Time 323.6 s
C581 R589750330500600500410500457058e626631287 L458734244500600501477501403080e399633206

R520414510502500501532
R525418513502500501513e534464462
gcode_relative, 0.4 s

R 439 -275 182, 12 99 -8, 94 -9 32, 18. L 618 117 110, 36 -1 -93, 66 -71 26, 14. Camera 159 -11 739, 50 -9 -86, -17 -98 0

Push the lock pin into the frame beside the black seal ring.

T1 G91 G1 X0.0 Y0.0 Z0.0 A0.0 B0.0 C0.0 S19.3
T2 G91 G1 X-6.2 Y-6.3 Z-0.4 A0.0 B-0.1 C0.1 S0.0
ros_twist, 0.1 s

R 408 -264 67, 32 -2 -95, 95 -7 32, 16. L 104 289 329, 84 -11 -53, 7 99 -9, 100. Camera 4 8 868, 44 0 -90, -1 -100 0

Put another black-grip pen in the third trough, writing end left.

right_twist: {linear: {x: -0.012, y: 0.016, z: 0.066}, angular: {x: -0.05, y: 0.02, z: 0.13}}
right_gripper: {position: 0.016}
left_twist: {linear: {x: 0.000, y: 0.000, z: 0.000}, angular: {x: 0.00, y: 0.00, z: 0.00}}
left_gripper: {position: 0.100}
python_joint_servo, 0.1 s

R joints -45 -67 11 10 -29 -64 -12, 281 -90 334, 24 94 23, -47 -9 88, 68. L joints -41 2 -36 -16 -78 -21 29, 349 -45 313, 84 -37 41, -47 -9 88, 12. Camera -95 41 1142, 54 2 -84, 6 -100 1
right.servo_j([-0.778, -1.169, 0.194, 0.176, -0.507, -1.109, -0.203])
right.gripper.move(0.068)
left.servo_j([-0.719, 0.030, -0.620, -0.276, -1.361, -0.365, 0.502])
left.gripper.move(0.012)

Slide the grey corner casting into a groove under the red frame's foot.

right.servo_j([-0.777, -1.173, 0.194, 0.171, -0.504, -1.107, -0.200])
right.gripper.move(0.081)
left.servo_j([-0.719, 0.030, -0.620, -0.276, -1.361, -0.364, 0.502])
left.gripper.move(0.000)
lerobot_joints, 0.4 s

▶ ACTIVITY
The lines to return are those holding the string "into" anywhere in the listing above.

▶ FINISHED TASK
Push the lock pin into the frame beside the black seal ring.
Slide the grey corner casting into a groove under the red frame's foot.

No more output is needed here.